WebAssembly 3.0 expands memory limits, adds garbage collection, tail calls, and much more
WebAssembly 3.0 arrives as a major milestone, marking the platform’s first version in several years to introduce extensive new capabilities. Most notably, this release allows memories and tables to use 64-bit addressing (i64), increasing the maximum theoretical address space for applications from 4 gigabytes to 16 exabytes, limited only by available hardware. Building on memory improvements, modules can now declare and access multiple memories, and directly move data between them.
Following these core changes, WebAssembly introduces a new form of storage that is automatically managed by the runtime using garbage collection.
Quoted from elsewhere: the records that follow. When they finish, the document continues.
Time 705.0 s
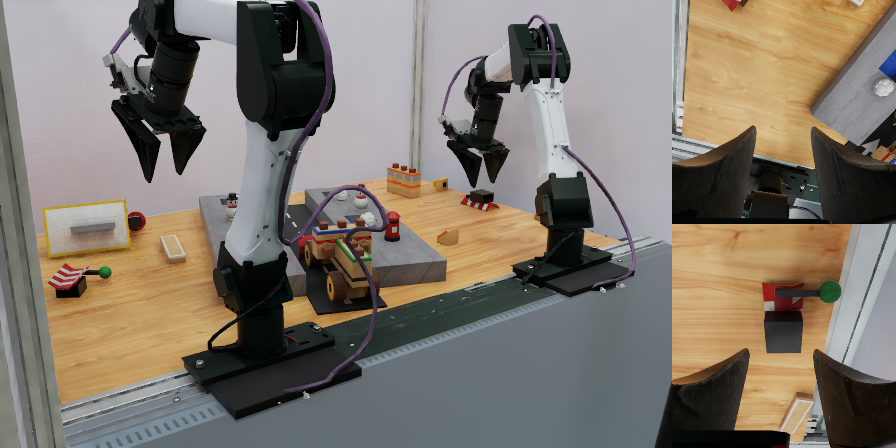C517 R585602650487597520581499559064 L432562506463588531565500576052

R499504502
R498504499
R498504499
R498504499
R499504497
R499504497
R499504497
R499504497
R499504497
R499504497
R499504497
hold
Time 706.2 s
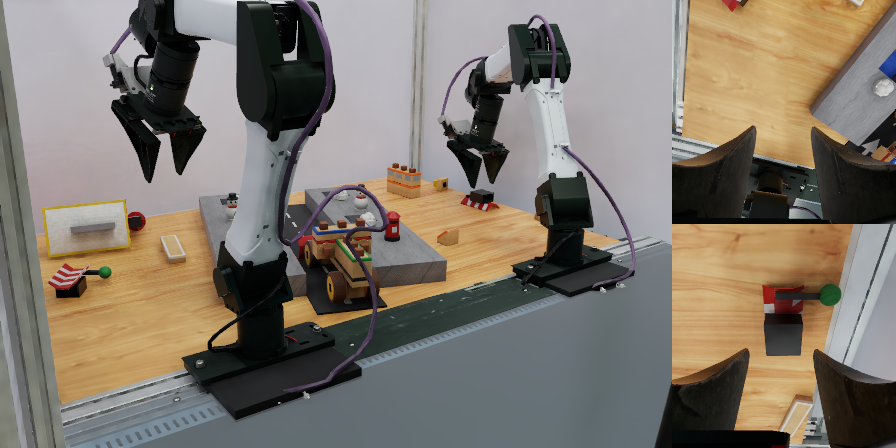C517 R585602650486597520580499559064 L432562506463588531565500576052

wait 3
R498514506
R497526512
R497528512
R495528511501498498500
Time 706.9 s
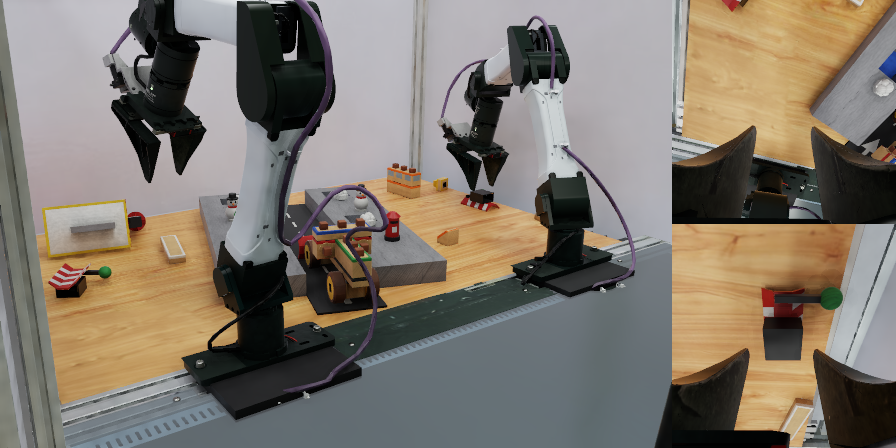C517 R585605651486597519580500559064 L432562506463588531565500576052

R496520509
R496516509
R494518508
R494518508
This addition is driven by substantial extensions to the Wasm type system, which now handles a wider array of references, improving support for advanced language features. For program execution, two features stand out: support for tail calls, which minimize stack usage in both static and dynamic function calls, and native exception handling through exception tags and payload data.
These updates are complemented by performance-focused relaxed SIMD vector instructions, now with explicit deterministic fallbacks, and enhancements to the text format supporting inline annotations. Finally, as embeddings with JavaScript are upgraded through the JS API, WebAssembly now offers much better support for compiling high-level languages, including Java, OCaml, Scala, Kotlin, Scheme, and Dart.